The report highlighted a significant 54% increase in deal volumes, with 1,352 transactions completed in 2024. However, the average deal size declined compared to the previous year. A notable driver of this surge was a 254% increase in credit deals, with 310 transactions totaling US$ 10.8 billion.

In contrast, investments in infrastructure and real estate saw a marginal 3% decline, falling to US$ 20.9 billion from US$ 21.5 billion in 2023. However, this was offset by a 10% growth in pure-play PE investments, which rose to US$ 35 billion from US$ 31.9 billion in the previous year.

The year witnessed four billion-dollar deals, amounting to US$ 6.1 billion, compared to six deals worth US$ 9.6 billion in 2023. The largest deal of 2024 was Brookfield-sponsored Data Infrastructure Trust’s acquisition of ATC India Tower Corporation for US$ 2 billion.

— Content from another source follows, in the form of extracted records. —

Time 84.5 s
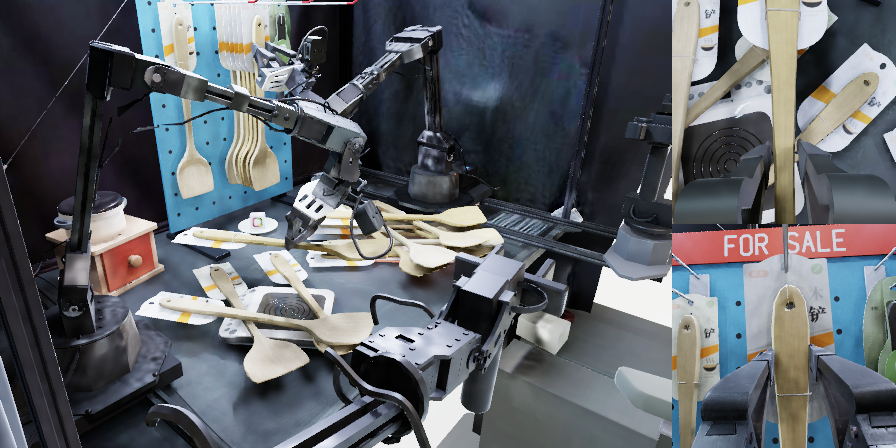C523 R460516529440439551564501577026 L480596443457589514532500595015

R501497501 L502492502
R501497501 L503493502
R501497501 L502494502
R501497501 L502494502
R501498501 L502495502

The IVCA-EY report underscores the challenges awaiting the investment ecosystem in 2025. Key uncertainties include global economic conditions, geopolitical factors, and policy changes that could influence trade and investment flows. Domestically, efforts to revive consumption and improve investor confidence will be critical.

Nevertheless, the growth in deal volumes and the resilience of pure-play PE investments indicate a strong foundation for the sector. With careful navigation of economic headwinds, the PE and VC industries are positioned to capitalize on emerging opportunities in India’s dynamic market.

As stakeholders brace for 2025, the focus will remain on mitigating risks, leveraging market corrections, and exploring new avenues for growth amid evolving global and domestic landscapes.